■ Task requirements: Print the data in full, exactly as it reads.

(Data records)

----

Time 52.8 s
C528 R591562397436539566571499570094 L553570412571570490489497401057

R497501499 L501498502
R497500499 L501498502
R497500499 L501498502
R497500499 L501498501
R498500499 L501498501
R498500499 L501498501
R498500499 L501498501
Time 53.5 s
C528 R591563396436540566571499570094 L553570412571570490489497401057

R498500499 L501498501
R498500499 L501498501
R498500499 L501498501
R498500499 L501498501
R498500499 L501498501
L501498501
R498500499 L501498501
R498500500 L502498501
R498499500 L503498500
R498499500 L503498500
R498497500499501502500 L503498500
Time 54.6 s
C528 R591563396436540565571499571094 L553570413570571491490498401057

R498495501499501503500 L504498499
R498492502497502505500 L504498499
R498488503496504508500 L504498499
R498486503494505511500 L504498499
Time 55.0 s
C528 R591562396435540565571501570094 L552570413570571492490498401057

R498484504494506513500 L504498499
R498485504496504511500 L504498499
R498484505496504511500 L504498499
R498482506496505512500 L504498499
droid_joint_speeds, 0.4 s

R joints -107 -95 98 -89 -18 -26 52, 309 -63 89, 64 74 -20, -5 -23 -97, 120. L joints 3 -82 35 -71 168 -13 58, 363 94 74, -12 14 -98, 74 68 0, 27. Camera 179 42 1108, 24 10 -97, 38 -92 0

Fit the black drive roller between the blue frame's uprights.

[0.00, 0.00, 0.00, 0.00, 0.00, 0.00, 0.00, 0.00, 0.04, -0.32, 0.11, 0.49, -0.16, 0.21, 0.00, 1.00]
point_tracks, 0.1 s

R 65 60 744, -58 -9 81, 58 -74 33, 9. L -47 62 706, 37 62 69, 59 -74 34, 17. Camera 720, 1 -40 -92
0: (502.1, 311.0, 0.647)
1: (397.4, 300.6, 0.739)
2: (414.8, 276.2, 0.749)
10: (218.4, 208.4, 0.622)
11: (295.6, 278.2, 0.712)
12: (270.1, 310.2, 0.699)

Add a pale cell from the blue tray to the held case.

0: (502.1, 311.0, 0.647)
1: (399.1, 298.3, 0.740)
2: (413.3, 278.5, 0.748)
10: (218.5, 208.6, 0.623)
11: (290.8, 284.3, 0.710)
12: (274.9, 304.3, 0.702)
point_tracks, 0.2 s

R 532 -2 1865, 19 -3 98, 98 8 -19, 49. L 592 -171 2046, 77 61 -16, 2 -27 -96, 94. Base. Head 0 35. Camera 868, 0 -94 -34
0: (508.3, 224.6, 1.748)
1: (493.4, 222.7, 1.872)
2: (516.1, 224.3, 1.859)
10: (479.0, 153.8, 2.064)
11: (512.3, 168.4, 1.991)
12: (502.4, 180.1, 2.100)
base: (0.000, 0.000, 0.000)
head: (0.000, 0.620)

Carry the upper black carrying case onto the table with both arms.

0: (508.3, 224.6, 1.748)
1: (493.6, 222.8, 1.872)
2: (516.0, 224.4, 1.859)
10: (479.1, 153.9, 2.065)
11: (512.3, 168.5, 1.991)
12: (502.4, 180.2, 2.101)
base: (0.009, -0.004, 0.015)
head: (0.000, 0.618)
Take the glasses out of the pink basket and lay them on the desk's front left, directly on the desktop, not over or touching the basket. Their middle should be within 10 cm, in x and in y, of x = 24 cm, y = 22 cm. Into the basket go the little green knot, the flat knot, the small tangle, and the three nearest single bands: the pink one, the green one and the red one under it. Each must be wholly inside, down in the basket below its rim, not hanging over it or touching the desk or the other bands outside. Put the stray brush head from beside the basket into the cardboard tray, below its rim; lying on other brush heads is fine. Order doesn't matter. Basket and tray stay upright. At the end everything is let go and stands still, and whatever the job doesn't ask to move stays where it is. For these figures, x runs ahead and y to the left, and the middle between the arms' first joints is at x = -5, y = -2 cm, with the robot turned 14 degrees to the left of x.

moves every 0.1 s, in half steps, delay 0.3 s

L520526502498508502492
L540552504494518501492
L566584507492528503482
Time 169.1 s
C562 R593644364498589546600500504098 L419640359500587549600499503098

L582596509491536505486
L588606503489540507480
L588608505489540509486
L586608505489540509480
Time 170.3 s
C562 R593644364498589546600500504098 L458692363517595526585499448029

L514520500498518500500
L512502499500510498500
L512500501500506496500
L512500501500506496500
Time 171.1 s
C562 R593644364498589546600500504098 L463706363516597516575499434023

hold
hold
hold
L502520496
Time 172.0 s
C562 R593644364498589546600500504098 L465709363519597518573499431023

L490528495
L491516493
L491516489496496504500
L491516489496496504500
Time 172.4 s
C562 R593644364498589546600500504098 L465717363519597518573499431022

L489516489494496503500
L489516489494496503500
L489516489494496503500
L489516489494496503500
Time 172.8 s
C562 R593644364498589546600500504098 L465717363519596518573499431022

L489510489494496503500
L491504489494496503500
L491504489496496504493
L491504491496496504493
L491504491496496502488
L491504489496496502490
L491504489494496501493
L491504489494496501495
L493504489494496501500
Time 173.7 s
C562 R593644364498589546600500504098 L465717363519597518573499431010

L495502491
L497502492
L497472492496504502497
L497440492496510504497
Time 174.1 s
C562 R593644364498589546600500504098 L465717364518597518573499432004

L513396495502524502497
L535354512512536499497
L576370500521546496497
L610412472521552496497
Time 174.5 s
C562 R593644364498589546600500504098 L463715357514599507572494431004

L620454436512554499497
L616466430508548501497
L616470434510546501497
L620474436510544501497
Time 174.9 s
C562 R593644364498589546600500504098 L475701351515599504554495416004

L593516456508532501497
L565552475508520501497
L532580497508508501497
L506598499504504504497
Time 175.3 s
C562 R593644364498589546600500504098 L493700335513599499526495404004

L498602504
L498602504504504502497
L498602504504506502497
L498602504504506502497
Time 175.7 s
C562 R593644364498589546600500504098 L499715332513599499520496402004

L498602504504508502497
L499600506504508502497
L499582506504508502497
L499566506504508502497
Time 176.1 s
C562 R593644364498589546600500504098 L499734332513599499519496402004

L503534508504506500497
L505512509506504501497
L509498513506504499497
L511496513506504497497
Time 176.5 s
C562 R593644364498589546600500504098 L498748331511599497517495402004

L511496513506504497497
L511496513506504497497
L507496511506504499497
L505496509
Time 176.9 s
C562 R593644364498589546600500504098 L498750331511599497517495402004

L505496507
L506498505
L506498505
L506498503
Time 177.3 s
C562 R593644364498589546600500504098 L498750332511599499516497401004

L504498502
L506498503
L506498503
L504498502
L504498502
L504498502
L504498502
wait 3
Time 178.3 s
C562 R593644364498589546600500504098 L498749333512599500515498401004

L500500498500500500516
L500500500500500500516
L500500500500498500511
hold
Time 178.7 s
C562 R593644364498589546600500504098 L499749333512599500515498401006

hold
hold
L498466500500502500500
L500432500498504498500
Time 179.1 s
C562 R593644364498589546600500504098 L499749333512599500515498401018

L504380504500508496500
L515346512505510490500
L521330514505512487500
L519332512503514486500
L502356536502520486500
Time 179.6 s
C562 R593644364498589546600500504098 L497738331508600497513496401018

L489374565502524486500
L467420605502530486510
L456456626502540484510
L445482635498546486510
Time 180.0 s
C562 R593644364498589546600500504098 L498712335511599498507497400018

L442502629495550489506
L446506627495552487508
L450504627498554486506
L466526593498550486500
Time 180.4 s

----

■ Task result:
Time 52.8 s
C528 R591562397436539566571499570094 L553570412571570490489497401057

R497501499 L501498502
R497500499 L501498502
R497500499 L501498502
R497500499 L501498501
R498500499 L501498501
R498500499 L501498501
R498500499 L501498501
Time 53.5 s
C528 R591563396436540566571499570094 L553570412571570490489497401057

R498500499 L501498501
R498500499 L501498501
R498500499 L501498501
R498500499 L501498501
R498500499 L501498501
L501498501
R498500499 L501498501
R498500500 L502498501
R498499500 L503498500
R498499500 L503498500
R498497500499501502500 L503498500
Time 54.6 s
C528 R591563396436540565571499571094 L553570413570571491490498401057

R498495501499501503500 L504498499
R498492502497502505500 L504498499
R498488503496504508500 L504498499
R498486503494505511500 L504498499
Time 55.0 s
C528 R591562396435540565571501570094 L552570413570571492490498401057

R498484504494506513500 L504498499
R498485504496504511500 L504498499
R498484505496504511500 L504498499
R498482506496505512500 L504498499
droid_joint_speeds, 0.4 s

R joints -107 -95 98 -89 -18 -26 52, 309 -63 89, 64 74 -20, -5 -23 -97, 120. L joints 3 -82 35 -71 168 -13 58, 363 94 74, -12 14 -98, 74 68 0, 27. Camera 179 42 1108, 24 10 -97, 38 -92 0

Fit the black drive roller between the blue frame's uprights.

[0.00, 0.00, 0.00, 0.00, 0.00, 0.00, 0.00, 0.00, 0.04, -0.32, 0.11, 0.49, -0.16, 0.21, 0.00, 1.00]
point_tracks, 0.1 s

R 65 60 744, -58 -9 81, 58 -74 33, 9. L -47 62 706, 37 62 69, 59 -74 34, 17. Camera 720, 1 -40 -92
0: (502.1, 311.0, 0.647)
1: (397.4, 300.6, 0.739)
2: (414.8, 276.2, 0.749)
10: (218.4, 208.4, 0.622)
11: (295.6, 278.2, 0.712)
12: (270.1, 310.2, 0.699)

Add a pale cell from the blue tray to the held case.

0: (502.1, 311.0, 0.647)
1: (399.1, 298.3, 0.740)
2: (413.3, 278.5, 0.748)
10: (218.5, 208.6, 0.623)
11: (290.8, 284.3, 0.710)
12: (274.9, 304.3, 0.702)
point_tracks, 0.2 s

R 532 -2 1865, 19 -3 98, 98 8 -19, 49. L 592 -171 2046, 77 61 -16, 2 -27 -96, 94. Base. Head 0 35. Camera 868, 0 -94 -34
0: (508.3, 224.6, 1.748)
1: (493.4, 222.7, 1.872)
2: (516.1, 224.3, 1.859)
10: (479.0, 153.8, 2.064)
11: (512.3, 168.4, 1.991)
12: (502.4, 180.1, 2.100)
base: (0.000, 0.000, 0.000)
head: (0.000, 0.620)

Carry the upper black carrying case onto the table with both arms.

0: (508.3, 224.6, 1.748)
1: (493.6, 222.8, 1.872)
2: (516.0, 224.4, 1.859)
10: (479.1, 153.9, 2.065)
11: (512.3, 168.5, 1.991)
12: (502.4, 180.2, 2.101)
base: (0.009, -0.004, 0.015)
head: (0.000, 0.618)
Take the glasses out of the pink basket and lay them on the desk's front left, directly on the desktop, not over or touching the basket. Their middle should be within 10 cm, in x and in y, of x = 24 cm, y = 22 cm. Into the basket go the little green knot, the flat knot, the small tangle, and the three nearest single bands: the pink one, the green one and the red one under it. Each must be wholly inside, down in the basket below its rim, not hanging over it or touching the desk or the other bands outside. Put the stray brush head from beside the basket into the cardboard tray, below its rim; lying on other brush heads is fine. Order doesn't matter. Basket and tray stay upright. At the end everything is let go and stands still, and whatever the job doesn't ask to move stays where it is. For these figures, x runs ahead and y to the left, and the middle between the arms' first joints is at x = -5, y = -2 cm, with the robot turned 14 degrees to the left of x.

moves every 0.1 s, in half steps, delay 0.3 s

L520526502498508502492
L540552504494518501492
L566584507492528503482
Time 169.1 s
C562 R593644364498589546600500504098 L419640359500587549600499503098

L582596509491536505486
L588606503489540507480
L588608505489540509486
L586608505489540509480
Time 170.3 s
C562 R593644364498589546600500504098 L458692363517595526585499448029

L514520500498518500500
L512502499500510498500
L512500501500506496500
L512500501500506496500
Time 171.1 s
C562 R593644364498589546600500504098 L463706363516597516575499434023

hold
hold
hold
L502520496
Time 172.0 s
C562 R593644364498589546600500504098 L465709363519597518573499431023

L490528495
L491516493
L491516489496496504500
L491516489496496504500
Time 172.4 s
C562 R593644364498589546600500504098 L465717363519597518573499431022

L489516489494496503500
L489516489494496503500
L489516489494496503500
L489516489494496503500
Time 172.8 s
C562 R593644364498589546600500504098 L465717363519596518573499431022

L489510489494496503500
L491504489494496503500
L491504489496496504493
L491504491496496504493
L491504491496496502488
L491504489496496502490
L491504489494496501493
L491504489494496501495
L493504489494496501500
Time 173.7 s
C562 R593644364498589546600500504098 L465717363519597518573499431010

L495502491
L497502492
L497472492496504502497
L497440492496510504497
Time 174.1 s
C562 R593644364498589546600500504098 L465717364518597518573499432004

L513396495502524502497
L535354512512536499497
L576370500521546496497
L610412472521552496497
Time 174.5 s
C562 R593644364498589546600500504098 L463715357514599507572494431004

L620454436512554499497
L616466430508548501497
L616470434510546501497
L620474436510544501497
Time 174.9 s
C562 R593644364498589546600500504098 L475701351515599504554495416004

L593516456508532501497
L565552475508520501497
L532580497508508501497
L506598499504504504497
Time 175.3 s
C562 R593644364498589546600500504098 L493700335513599499526495404004

L498602504
L498602504504504502497
L498602504504506502497
L498602504504506502497
Time 175.7 s
C562 R593644364498589546600500504098 L499715332513599499520496402004

L498602504504508502497
L499600506504508502497
L499582506504508502497
L499566506504508502497
Time 176.1 s
C562 R593644364498589546600500504098 L499734332513599499519496402004

L503534508504506500497
L505512509506504501497
L509498513506504499497
L511496513506504497497
Time 176.5 s
C562 R593644364498589546600500504098 L498748331511599497517495402004

L511496513506504497497
L511496513506504497497
L507496511506504499497
L505496509
Time 176.9 s
C562 R593644364498589546600500504098 L498750331511599497517495402004

L505496507
L506498505
L506498505
L506498503
Time 177.3 s
C562 R593644364498589546600500504098 L498750332511599499516497401004

L504498502
L506498503
L506498503
L504498502
L504498502
L504498502
L504498502
wait 3
Time 178.3 s
C562 R593644364498589546600500504098 L498749333512599500515498401004

L500500498500500500516
L500500500500500500516
L500500500500498500511
hold
Time 178.7 s
C562 R593644364498589546600500504098 L499749333512599500515498401006

hold
hold
L498466500500502500500
L500432500498504498500
Time 179.1 s
C562 R593644364498589546600500504098 L499749333512599500515498401018

L504380504500508496500
L515346512505510490500
L521330514505512487500
L519332512503514486500
L502356536502520486500
Time 179.6 s
C562 R593644364498589546600500504098 L497738331508600497513496401018

L489374565502524486500
L467420605502530486510
L456456626502540484510
L445482635498546486510
Time 180.0 s
C562 R593644364498589546600500504098 L498712335511599498507497400018

L442502629495550489506
L446506627495552487508
L450504627498554486506
L466526593498550486500
Time 180.4 s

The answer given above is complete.